Two youths in Homa Bay County are selling more than five tree seedlings varieties to farmers, institutions and individuals across Kenya in a bid aimed at improving Kenya’s forest cover and reducing the effects of climate change.
According to the Food and Agriculture Organization of the United Nation, forests and trees are important carbon sinks. They absorb carbon dioxide from the atmosphere and store it as carbon. Carbon repossession by forests has attracted much interest as a mitigation approach, as it has been considered a relatively inexpensive means of addressing climate change.
The recent drought in Kenya that led to delayed rains from March to May for instance show how Kenya is vulnerable to climate change as it affects more 70 per cent of the rural population who depend on agriculture.
“We are selling grevillia, shade, whistling pine, mango, orange, pawpaw, coffee and passion fruit seedlings to anyone interested in planting these trees in their homes or institutions either for income generation, beautification or future use,” said Caleb Ouma who co-owns a tree nursery with over 100,000 seedlings with his partner, Kevin Ochieng.
They sell one seedling of grevillia at Sh30, passion fruit at Sh50, shade tree at between Sh30 to Sh40 and whistling pine at Sh30.
“Prospective buyers can get our seeds by reaching us on +254 716 825 742 and we will send the seedlings to wherever they are,” said Ouma.
In this, they pay transport costs for clients who buy more than 100 seedlings but those buying less cater for their own transport costs. Delivery is done after paying the total cost.
Ouma inspecting his tree seedlings at his farm in Homa Bay
Ouma started the venture in December 2018 after his contract at a sales and marketing firm expired.
“I chose not to look for another job; instead I realized that there is money in the soil, besides my friend Ochieng who does fencing jobs found out that there was a high demand of tree seedlings in Homa Bay where he was working,” said Ouma.
Initially, in February 2018, Ouma, Ochieng and four other friends had come together by planting 5,000 seedlings but disagreements on how to sell them when they matured in August 2018 led to the group breaking up.
“One member in the group sprayed all the trees with an herbicide and we ended making full losses, even though his family compensated us with Sh20,000 which we shared based on our contribution,” said Ouma.
After that the incident Ouma and Ochieng decided to start their own nursery by contributing Sh3000 each to buy a 15 liter water can which cost Sh500 and a hoe (jembe) which cost Sh600.

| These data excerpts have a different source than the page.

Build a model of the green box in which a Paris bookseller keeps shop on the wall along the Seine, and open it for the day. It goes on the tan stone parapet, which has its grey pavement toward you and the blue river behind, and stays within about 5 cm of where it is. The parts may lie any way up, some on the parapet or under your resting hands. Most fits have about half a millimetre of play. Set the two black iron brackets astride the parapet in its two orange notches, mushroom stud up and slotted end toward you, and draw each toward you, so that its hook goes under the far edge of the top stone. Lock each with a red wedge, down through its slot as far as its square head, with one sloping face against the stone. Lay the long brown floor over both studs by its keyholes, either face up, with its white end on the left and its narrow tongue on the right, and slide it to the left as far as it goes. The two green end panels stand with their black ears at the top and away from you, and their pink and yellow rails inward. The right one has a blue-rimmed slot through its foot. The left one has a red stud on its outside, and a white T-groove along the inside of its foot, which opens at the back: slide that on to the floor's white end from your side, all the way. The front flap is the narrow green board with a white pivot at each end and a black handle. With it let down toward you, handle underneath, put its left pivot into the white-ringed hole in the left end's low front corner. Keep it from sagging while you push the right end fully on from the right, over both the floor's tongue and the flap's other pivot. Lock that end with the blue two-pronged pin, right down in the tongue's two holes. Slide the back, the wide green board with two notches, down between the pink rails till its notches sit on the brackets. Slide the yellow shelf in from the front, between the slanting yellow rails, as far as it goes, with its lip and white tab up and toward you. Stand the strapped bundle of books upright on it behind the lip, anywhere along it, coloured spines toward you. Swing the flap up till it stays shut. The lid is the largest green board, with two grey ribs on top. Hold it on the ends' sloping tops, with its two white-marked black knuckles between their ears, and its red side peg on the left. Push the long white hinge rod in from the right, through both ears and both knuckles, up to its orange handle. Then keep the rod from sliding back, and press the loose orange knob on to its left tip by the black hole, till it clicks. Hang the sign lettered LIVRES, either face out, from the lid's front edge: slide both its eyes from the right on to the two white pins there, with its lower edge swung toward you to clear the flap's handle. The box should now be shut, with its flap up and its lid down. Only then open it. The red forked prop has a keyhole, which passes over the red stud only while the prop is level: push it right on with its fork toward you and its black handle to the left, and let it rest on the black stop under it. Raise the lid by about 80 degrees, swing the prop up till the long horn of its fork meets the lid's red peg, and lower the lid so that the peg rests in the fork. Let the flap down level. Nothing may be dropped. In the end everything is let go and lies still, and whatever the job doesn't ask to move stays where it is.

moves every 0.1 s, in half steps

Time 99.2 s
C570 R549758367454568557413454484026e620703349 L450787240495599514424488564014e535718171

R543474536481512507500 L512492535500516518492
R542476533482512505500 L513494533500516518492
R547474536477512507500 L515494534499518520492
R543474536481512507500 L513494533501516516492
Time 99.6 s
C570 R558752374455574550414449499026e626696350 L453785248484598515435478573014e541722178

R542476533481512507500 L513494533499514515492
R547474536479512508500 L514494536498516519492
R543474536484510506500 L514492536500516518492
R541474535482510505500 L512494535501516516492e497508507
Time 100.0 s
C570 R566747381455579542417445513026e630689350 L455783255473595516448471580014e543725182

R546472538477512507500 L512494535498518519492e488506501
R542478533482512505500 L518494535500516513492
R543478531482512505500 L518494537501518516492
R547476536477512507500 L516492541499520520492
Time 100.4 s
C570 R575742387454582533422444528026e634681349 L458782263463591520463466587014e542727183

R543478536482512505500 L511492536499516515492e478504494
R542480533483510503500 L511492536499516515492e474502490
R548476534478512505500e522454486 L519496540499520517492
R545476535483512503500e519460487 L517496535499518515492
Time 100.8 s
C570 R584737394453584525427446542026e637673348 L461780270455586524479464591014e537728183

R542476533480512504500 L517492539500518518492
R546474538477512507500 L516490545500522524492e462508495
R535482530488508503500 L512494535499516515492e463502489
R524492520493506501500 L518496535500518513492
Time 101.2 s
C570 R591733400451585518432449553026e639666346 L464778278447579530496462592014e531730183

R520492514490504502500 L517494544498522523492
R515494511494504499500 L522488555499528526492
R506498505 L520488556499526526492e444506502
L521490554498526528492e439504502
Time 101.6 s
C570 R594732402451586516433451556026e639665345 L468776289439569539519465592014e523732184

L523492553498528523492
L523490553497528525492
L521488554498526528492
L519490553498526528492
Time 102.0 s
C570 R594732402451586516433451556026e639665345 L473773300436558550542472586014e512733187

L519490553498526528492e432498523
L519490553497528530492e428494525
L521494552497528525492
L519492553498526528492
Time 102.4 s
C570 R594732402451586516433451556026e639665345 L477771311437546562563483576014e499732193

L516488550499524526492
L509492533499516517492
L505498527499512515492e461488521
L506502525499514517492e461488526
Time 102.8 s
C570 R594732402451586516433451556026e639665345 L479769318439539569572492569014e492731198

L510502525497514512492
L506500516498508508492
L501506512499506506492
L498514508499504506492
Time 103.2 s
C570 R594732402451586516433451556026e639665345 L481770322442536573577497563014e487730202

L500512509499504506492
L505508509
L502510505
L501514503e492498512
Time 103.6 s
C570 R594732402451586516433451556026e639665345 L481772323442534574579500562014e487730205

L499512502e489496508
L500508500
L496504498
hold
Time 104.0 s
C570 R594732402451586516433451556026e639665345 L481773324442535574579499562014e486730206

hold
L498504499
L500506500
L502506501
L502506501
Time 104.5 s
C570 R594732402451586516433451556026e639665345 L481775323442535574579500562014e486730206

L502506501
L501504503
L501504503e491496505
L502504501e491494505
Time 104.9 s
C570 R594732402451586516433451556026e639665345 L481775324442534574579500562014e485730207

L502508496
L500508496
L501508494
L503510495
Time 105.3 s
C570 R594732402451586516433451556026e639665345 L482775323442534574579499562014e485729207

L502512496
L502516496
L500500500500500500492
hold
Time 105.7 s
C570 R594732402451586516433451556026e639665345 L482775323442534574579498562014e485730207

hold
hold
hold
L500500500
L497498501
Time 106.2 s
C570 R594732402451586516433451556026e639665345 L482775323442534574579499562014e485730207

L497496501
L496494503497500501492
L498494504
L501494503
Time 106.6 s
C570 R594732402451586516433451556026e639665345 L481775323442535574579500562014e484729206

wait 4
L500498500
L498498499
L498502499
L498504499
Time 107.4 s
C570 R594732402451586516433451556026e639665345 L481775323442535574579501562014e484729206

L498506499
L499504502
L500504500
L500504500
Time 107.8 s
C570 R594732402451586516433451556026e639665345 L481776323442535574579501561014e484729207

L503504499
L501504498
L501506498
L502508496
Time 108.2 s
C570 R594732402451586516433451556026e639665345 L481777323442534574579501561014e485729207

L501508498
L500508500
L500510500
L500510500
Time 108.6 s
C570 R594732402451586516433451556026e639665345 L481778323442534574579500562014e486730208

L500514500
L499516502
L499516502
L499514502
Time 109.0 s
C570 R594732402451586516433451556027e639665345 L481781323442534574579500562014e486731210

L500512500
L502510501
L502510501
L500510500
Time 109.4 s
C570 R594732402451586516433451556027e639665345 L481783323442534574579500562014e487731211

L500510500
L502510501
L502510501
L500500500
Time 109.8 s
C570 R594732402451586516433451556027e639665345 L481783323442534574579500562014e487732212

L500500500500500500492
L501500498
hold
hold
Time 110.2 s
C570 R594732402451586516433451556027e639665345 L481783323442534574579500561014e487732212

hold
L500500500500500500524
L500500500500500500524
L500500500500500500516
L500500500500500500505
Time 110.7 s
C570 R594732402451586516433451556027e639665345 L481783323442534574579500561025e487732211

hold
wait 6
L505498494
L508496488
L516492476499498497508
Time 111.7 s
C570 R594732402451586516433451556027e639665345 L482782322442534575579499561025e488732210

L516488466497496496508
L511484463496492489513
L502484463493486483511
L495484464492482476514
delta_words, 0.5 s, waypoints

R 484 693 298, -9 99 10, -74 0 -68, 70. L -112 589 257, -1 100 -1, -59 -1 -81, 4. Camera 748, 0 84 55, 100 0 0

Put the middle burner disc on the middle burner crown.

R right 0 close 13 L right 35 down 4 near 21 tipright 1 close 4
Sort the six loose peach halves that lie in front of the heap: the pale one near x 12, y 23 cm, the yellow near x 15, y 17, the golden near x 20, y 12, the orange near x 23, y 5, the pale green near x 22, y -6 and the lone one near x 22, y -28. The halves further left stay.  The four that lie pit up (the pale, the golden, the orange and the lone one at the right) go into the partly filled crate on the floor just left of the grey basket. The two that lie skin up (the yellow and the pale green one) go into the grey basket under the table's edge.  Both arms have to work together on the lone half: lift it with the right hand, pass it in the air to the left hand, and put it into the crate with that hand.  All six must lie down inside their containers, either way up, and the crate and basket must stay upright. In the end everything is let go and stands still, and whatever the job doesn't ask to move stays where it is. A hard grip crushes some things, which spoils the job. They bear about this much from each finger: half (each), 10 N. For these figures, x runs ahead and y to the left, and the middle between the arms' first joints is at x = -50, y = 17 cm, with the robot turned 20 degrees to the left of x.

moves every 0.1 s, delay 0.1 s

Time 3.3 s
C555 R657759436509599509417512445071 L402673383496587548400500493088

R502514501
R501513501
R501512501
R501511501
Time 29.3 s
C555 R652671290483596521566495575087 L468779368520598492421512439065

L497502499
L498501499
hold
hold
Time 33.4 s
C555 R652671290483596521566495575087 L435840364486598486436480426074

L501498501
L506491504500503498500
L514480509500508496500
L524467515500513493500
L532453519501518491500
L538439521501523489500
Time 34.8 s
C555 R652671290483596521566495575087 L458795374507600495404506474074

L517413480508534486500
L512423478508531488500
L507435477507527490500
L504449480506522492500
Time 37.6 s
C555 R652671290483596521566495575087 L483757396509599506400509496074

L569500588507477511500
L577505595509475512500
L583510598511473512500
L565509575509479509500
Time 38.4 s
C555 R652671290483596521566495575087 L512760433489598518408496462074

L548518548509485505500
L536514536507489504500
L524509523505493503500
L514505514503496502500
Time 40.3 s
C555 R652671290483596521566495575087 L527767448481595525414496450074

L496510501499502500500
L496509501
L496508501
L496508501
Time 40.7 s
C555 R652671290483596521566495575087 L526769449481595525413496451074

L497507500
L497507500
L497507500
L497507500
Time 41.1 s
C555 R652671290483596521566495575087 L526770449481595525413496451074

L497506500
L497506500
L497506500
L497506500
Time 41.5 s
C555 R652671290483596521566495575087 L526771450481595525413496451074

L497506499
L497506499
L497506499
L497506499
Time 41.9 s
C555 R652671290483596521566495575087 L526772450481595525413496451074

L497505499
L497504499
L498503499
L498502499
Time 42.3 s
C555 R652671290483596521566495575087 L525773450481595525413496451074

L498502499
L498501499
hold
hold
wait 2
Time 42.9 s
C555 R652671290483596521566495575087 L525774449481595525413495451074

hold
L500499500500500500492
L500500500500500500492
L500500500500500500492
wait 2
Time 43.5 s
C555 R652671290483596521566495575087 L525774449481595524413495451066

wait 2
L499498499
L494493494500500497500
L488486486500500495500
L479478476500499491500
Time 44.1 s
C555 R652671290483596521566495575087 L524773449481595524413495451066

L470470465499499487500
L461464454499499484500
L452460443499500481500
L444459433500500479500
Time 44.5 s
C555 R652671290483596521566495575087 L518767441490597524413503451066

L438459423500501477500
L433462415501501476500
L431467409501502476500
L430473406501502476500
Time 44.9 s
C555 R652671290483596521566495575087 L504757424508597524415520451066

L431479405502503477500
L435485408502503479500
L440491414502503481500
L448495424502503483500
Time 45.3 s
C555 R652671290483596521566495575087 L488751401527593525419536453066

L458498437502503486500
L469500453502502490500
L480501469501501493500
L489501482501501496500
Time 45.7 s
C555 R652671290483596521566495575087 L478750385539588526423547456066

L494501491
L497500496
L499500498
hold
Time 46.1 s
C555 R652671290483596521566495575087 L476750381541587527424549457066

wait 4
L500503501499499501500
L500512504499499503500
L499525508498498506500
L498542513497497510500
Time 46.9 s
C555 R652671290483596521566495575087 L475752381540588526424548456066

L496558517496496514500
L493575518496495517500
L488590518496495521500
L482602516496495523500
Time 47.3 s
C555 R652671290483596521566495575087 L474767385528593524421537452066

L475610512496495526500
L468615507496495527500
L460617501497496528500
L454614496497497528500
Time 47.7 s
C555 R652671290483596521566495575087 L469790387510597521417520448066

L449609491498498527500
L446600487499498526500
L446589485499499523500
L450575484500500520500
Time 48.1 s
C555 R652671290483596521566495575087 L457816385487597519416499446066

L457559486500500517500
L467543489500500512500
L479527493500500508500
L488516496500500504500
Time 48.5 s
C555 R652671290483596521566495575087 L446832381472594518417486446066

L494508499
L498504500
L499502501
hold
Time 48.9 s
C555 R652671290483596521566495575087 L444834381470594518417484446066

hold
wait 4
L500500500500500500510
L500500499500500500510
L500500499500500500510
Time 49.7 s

From 1,000 seedlings they started with their nursery now has over five thousand seedlings for each of pawpaw, passion fruits, mangoes, avocado, shade trees, whistling pine, over 20,000 coffee seedlings, around 10,000 grivellia seedlings, 500 oranges and 2,000 flower seedlings of different varieties.
So far the two have sold more than 2,000 seedlings since January locally. They use social media platforms such as Facebook to market the products.
“We have also donated more than 400 seedlings to various institutions and trained them on how to plant, during the recent world environment day for instance, we donated 250 seedlings to five schools within Homa Bay,” said Ouma.
When planting, Ouma advises one to dig the hole at least twice as wide as the root ball to allow them to settle deeper and penetrate firmly and use the same soil from the hole to cover the planted seedling.
“While planting, do not cover the leaves as this might lead to death of the seedling,” he said.
According to the Kenya National Bureau of Statistics Economic Survey Report of 2019, the total forest area increased marginally from 4,222.4 thousand hectares in 2017 to 4224.3 thousand hectares in 2018. However, the forest cover remained at 7.28 per cent in 2018 way below the 10 per cent the country intends to achieve by 2030.